La campagna in vista del 4 dicembre ha espresso il peggio della politica italiana
Mancano ormai dieci giorni all’appuntamento che da mesi sta monopolizzando l’agenda politica italiana, nonché le attività di Parlamento e Governo: il referendum costituzionale del 4 dicembre.
Com’era già parso chiaro a partire dalla scorsa primavera, la campagna elettorale e il dibattito tra partiti sostenitori del Sì e forze fautrici del No hanno fin qui relegato ai margini il merito della riforma, privilegiando argomenti di propaganda che nulla hanno a che fare con il superamento del bicameralismo perfetto e la revisione dei rapporti tra Stato e Regioni. Infatti, non si può non notare come i protagonisti della scena pubblica abbiano principalmente puntato da un lato su slogan fino a poco tempo fa identificati come antipolitica (si pensi agli appelli a ridurre con il Sì costi e posti della “Casta”), e dall’altro sul ricorso a scenari apocalittici in caso di entrata in vigore della riforma (la presunta “deriva autoritaria” evitabile solo con il successo del No). Tutto ciò, prima del ricorso alla demonizzazione e alla diffamazione degli avversari che pare essersi imposto nelle ultime ore, sconfinando perfino nel campo degli insulti personali.
È difficile non attribuire la responsabilità primaria di questa politicizzazione della campagna referendaria al premier Matteo Renzi, che (qualunque sia l’esito del voto) ha commesso l’errore iniziale di legare il risultato del referendum al proprio futuro politico, finendo per creare i presupposti del clima di incertezza sulla stabilità istituzionale del Paese. Tuttavia, gli oppositori della riforma (tra i quali spiccano senza dubbio Movimento 5 Stelle e Lega Nord) non sono di certo esenti da colpe per lo scarso livello qualitativo del dibattito cui si è assistito da maggio in poi, in quanto il desiderio della “spallata” al Presidente del Consiglio ha finito per prevalere su qualsiasi tentativo di evidenziare i limiti della revisione costituzionale e, di conseguenza, su ogni possibilità di suggerire modifiche condivise da apportare in futuro alla Carta.

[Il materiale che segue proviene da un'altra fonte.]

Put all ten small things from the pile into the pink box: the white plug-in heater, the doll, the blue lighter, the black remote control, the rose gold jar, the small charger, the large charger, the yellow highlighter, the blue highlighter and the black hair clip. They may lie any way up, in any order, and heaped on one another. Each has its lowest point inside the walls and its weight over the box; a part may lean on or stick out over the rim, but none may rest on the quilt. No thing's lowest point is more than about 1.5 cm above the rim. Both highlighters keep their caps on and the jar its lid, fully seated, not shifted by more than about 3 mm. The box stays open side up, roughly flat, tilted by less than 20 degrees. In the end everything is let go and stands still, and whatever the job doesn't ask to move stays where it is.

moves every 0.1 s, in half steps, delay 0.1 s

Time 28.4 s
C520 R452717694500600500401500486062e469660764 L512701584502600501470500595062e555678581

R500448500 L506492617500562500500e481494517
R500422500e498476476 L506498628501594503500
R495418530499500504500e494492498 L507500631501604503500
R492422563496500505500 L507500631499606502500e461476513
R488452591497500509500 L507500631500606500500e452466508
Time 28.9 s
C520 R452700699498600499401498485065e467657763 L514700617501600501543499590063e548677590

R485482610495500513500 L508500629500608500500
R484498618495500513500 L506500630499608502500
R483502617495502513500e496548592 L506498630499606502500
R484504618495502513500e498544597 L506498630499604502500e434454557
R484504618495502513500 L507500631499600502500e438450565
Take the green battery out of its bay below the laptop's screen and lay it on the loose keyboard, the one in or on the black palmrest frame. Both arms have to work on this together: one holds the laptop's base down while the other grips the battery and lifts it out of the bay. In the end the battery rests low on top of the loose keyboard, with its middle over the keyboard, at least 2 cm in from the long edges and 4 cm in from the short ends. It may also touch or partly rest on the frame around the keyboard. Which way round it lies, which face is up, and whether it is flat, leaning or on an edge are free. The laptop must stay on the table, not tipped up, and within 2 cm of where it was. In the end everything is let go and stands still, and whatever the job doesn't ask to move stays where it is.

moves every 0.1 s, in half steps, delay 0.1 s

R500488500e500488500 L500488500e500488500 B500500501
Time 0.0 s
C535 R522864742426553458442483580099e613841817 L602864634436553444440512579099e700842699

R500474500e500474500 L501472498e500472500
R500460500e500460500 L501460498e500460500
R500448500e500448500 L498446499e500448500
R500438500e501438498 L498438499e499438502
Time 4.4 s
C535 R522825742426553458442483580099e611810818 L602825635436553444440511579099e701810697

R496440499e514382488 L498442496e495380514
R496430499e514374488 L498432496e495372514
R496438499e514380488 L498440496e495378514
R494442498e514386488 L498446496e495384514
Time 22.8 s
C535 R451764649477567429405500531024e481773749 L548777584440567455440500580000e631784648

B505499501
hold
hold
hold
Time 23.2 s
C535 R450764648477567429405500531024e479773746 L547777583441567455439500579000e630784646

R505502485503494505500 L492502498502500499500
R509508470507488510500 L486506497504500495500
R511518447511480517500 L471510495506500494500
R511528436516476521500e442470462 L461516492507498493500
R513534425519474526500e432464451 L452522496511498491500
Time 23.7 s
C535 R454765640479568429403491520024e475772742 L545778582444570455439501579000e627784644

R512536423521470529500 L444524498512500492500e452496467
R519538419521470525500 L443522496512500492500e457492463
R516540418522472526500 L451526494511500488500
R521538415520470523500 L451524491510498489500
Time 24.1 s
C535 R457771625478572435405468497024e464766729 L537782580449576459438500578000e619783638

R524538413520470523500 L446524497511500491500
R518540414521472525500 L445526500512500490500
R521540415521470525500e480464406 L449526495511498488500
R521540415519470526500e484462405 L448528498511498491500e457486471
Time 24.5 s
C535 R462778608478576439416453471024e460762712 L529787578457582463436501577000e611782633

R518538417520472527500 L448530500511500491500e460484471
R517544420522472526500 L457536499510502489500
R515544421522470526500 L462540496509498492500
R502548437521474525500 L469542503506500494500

Il risultato di queste scelte è stato quello di aver provocato nel Paese, sulle regole fondamentali che dovrebbero essere condivise da tutti i cittadini, una spaccatura difficilmente ripianabile una volta che si sarà consumato l’appuntamento referendario. Come se questo non fosse abbastanza, la campagna in vista del 4 dicembre ha purtroppo dato conferma dell’immaturità della cultura democratica presente in Italia e reso manifesta la sua incapacità di affrontare con serenità discussioni di sistema, senza dover sempre ricorrere a divisioni tra “Guelfi” e “Ghibellini” destinate a non produrre altro che nuove e maggiori tensioni. Se non si è neanche in grado di motivare il proprio appoggio o rifiuto nei confronti di una riforma costituzionale basandosi sull’unica riflessione possibile (il cambiamento proposto è migliore o peggiore dello status quo?), c’è poco da essere ottimisti sulla capacità del nostro Paese di rispondere alle sfide che lo attendono ora e in futuro.